Nello sproloquio generale sulla guerra in corso a Gaza si assiste in questi mesi a una furiosa gara tra chi ha da dire la sua. Sono molti, troppi, i più senza alcuna competenza, il che è il minimo oggi, epoca in cui lo specialismo e la conoscenza approfondita è considerata pari a quella di chi, sul conflitto israelo-palestinese ripete frasi fatte e slogan preconfezionati.
Sul Corriere della Sera, Paolo Giordano, ultimo arrivato, scrive un articolo in cui, bollando di “sfrenatezza” il governo in carica in Israele ci dice che quello che sta accadendo a Gaza lui preferisce definirlo “massacro”, essendo, rispetto a “rappresaglia” e “genocidio”, un “termine più neutro”.
“C’è stato un massacro, a cui è seguito un altro massacro, che continua. Su questa limpida realtà fattuale non c’è molto da discutere”.
Invece no, questa non è affatto “una limpida realtà fattuale”, e proprio per questo c’è molto, moltissimo da discutere.
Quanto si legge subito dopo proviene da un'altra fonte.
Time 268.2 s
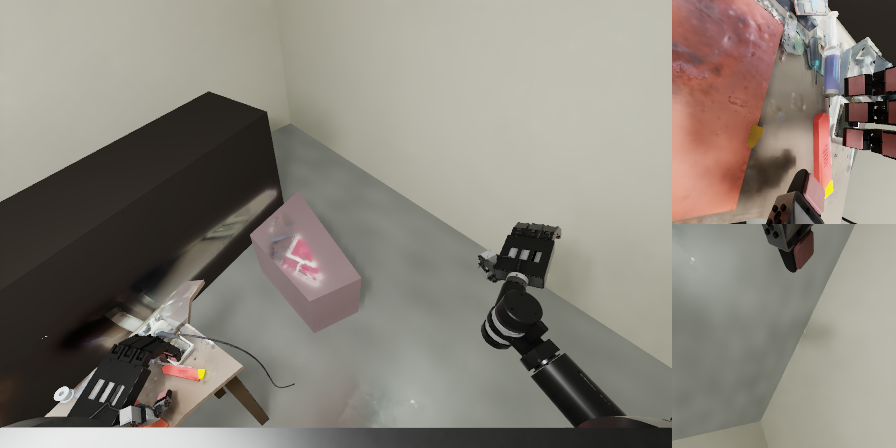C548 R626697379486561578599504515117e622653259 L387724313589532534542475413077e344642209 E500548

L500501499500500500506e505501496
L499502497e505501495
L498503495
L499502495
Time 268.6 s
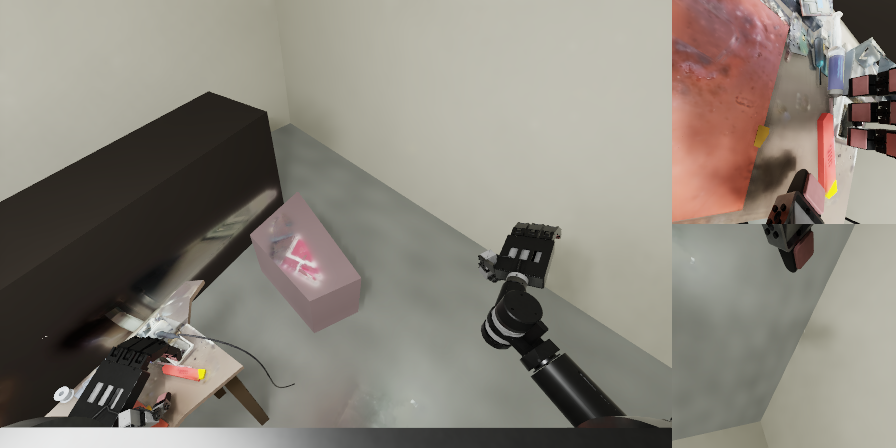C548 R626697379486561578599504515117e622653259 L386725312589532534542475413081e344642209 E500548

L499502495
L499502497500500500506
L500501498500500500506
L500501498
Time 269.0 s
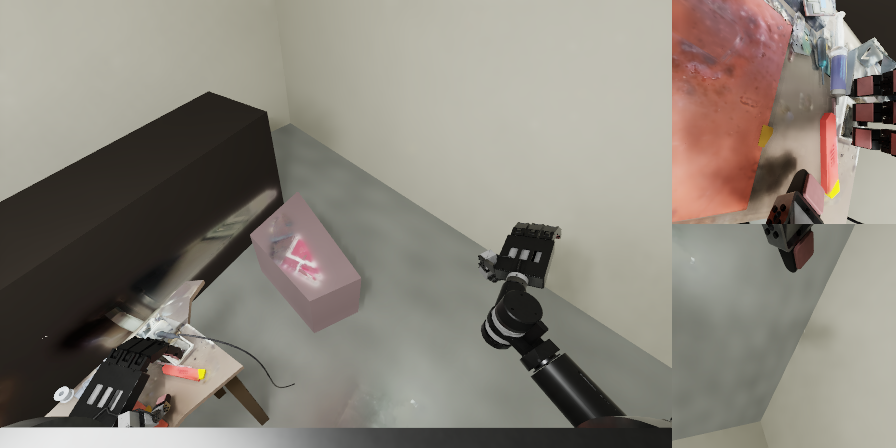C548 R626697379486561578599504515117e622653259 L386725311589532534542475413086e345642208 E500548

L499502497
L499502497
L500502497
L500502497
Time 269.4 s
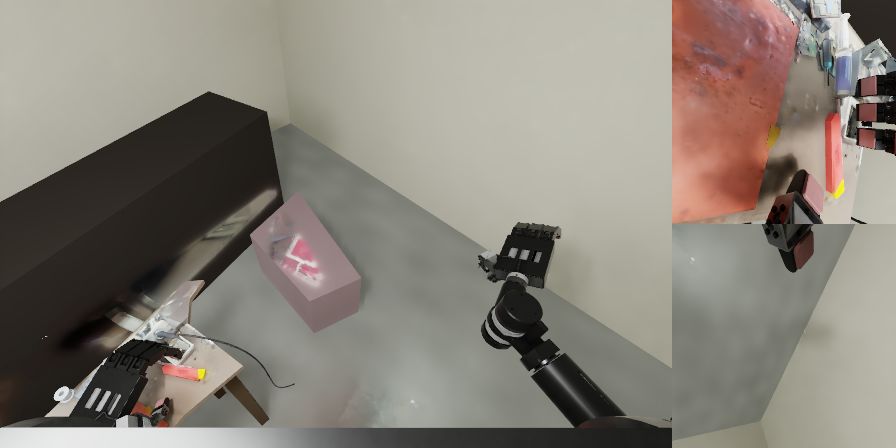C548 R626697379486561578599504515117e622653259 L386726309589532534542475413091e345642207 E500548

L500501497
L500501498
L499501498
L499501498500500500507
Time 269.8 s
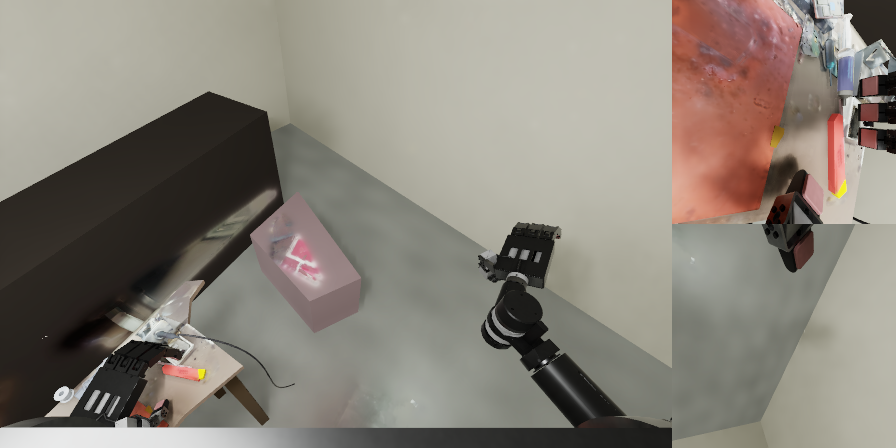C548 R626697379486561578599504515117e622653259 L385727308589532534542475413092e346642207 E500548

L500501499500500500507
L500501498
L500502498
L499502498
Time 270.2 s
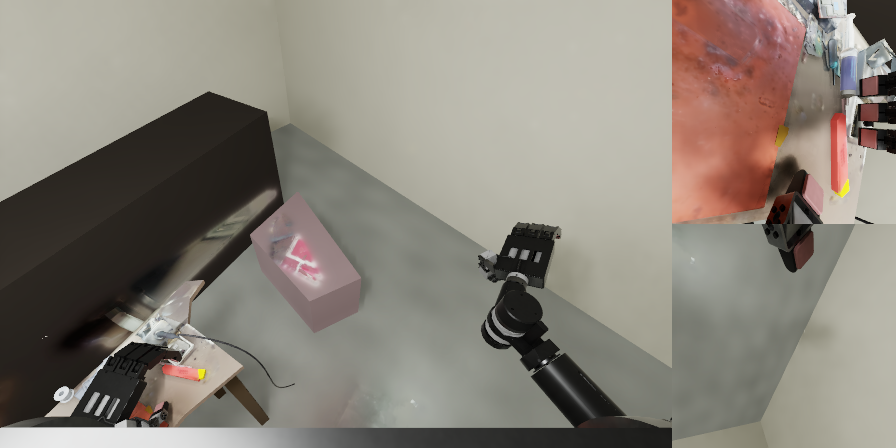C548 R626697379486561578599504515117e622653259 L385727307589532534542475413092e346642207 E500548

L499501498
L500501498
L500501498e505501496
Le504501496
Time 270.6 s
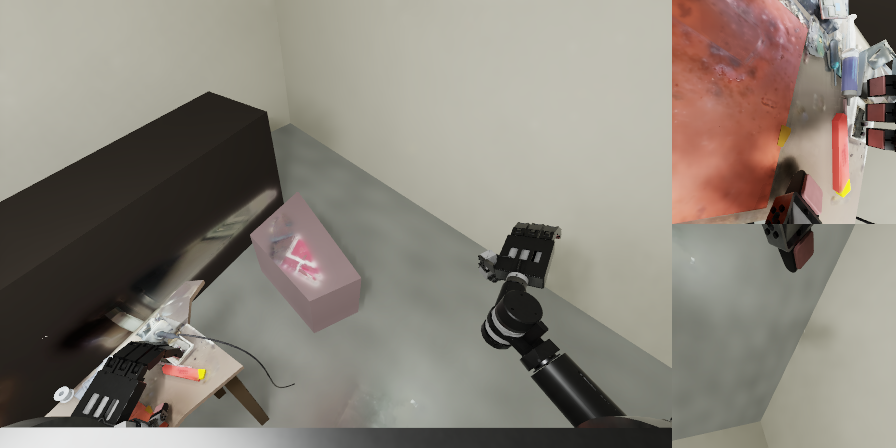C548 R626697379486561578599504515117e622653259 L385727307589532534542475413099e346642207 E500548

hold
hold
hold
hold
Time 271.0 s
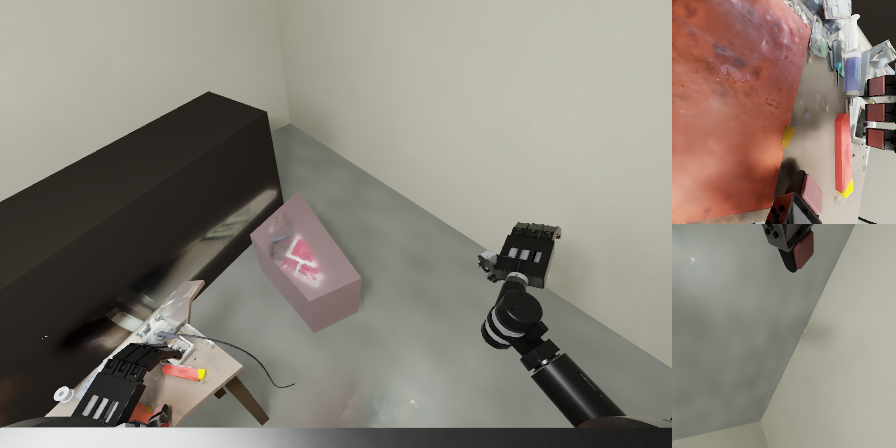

Prima di tutto l’equivalenza è fraudolenta.
Quello che Hamas ha perpetrato il 7 ottobre 2023 è un eccidio a freddo, il cui scopo è stato quello programmatico e dunque intenzionalmente omicida di sterminare quanti più ebrei possibile.
I morti di Gaza, (non sappiamo se per Giordano i jihadisti di Hamas vanno computati tra i massacrati o sono da considerarsi una categoria a parte), sono una conseguenza purtroppo inevitabile della reazione israeliana.
Sub specie aeternitatis, i morti ammazzati in guerra sono tutti uguali, così come contano assai poco le ragioni di una parte piuttosto che quelle dell’altra, ma nel mondo contingente nel quale ci è dato vivere, le distinzioni sono inevitabili, così come è inevitabile la demagogia, la retorica, l’equidistanza e i buoni sentimenti che fanno sentire nobili coloro che, come Giordano, ci dicono che la guerra è brutta e ci invitano a guardare la notte senza stelle dove le vacche sono tutte nere.